Recently I spent some time with DRS issues in my lab; more specifically dealing with disabling DRS on a vSphere 7.0 Update 1+ and since I couldn’t find a lot of documentation out there I thought to write this article both as learning note to myself as well as knowledge sharing to the community.
vSphere Clustered Services virtual machines are part of the DRS/HA functionalities since vSphere 7.0 Update 1, if you want to know more read this article https://blogs.vmware.com/vsphere/2020/09/vsphere-7-update-1-vsphere-clustering-service-vcls.html
Quoting the official documentation:
vCLS uses agent virtual machines to maintain cluster services health. The vCLS agent virtual machines (vCLS VMs) are created when you add hosts to clusters. Up to three vCLS VMs are required to run in each vSphere cluster, distributed within a cluster. vCLS is also enabled on clusters which contain only one or two hosts.

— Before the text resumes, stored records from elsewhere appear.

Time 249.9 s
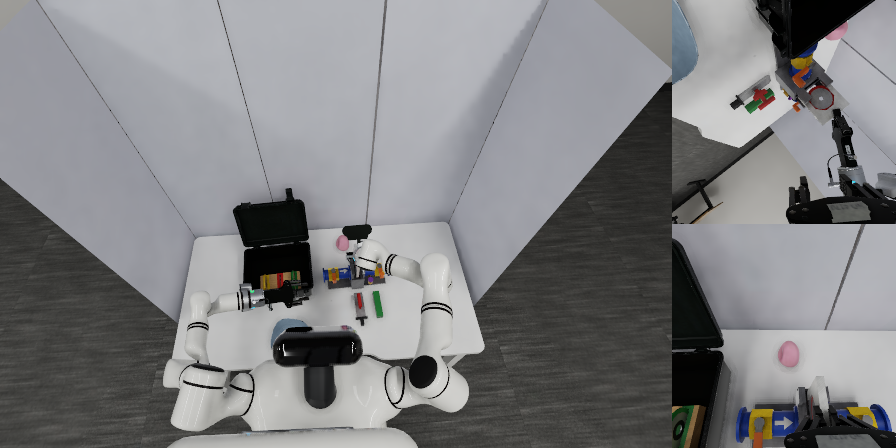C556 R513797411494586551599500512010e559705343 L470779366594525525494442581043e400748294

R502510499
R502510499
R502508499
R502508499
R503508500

In these clusters the number of vCLS VMs is one and two, respectively.https://docs.vmware.com/en/VMware-vSphere/7.0/com.vmware.vsphere.resmgmt.doc/GUID-96BD6016-4BE7-4B1C-8269-568D1555B08C.html
Weird DRS cluster behaviours
In my lab I was experiencing strange issues, to name few symptoms:
- all hosts were unable to evacuate virtual machine automatically after a maintenance mode operation was invoked
- anti-affinity rules were not respected, and I ended up having VMs running on the same host despite an active rule in place stating they should not
- SDDC Manager prechecks telling me “maintenance mode dry run” failed because I had a VM pinned to a host, when I did not
- more than one vCLS virtual machine running on the same host
As you can see, I have several resources pool
Note that disabling DRS will effectively delete all these resource pools. In addition, in my setup I’m also running Workload Management (aka vSphere with Tanzu) on the cluster. When you toggle the off button you will be prompted with the following alert
after which you will have the opportunity to save a snapshot (settings) of all the DRS resource pools
so there you go, DRS is now disabled
“Workload Management is still being configured. Please check back later”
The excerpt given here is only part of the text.